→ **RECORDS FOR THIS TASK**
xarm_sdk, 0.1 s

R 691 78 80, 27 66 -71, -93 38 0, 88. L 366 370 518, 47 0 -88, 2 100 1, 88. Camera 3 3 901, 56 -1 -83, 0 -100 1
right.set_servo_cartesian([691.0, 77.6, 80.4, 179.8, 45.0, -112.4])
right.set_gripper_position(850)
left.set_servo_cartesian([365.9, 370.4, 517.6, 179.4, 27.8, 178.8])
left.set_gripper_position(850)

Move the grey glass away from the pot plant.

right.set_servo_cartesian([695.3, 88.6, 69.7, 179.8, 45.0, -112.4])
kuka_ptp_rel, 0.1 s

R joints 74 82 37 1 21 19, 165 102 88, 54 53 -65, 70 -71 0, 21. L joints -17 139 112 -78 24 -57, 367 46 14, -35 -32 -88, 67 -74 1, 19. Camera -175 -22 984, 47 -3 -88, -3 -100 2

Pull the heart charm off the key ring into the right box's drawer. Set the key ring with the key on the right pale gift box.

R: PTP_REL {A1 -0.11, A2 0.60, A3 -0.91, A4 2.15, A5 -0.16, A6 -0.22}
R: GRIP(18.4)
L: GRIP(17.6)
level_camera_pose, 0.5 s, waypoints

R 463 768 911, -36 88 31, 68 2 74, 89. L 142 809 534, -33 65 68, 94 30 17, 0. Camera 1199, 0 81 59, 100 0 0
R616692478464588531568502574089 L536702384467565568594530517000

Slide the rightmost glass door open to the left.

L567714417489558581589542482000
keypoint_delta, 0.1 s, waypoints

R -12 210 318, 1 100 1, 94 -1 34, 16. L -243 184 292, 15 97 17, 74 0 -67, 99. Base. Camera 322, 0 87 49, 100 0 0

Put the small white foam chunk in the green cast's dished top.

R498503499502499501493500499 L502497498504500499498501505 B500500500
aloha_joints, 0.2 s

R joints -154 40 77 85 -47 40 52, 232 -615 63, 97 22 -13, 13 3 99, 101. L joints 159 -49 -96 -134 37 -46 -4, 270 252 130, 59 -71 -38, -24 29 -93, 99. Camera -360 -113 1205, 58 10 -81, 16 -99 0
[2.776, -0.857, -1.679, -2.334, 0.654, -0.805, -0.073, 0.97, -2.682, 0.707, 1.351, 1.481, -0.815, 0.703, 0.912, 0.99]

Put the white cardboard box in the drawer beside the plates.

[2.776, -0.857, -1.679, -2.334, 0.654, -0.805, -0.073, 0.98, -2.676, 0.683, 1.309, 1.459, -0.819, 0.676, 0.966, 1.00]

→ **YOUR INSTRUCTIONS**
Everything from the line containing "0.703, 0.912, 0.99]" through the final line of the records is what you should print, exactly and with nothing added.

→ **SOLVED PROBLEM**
[2.776, -0.857, -1.679, -2.334, 0.654, -0.805, -0.073, 0.97, -2.682, 0.707, 1.351, 1.481, -0.815, 0.703, 0.912, 0.99]

Put the white cardboard box in the drawer beside the plates.

[2.776, -0.857, -1.679, -2.334, 0.654, -0.805, -0.073, 0.98, -2.676, 0.683, 1.309, 1.459, -0.819, 0.676, 0.966, 1.00]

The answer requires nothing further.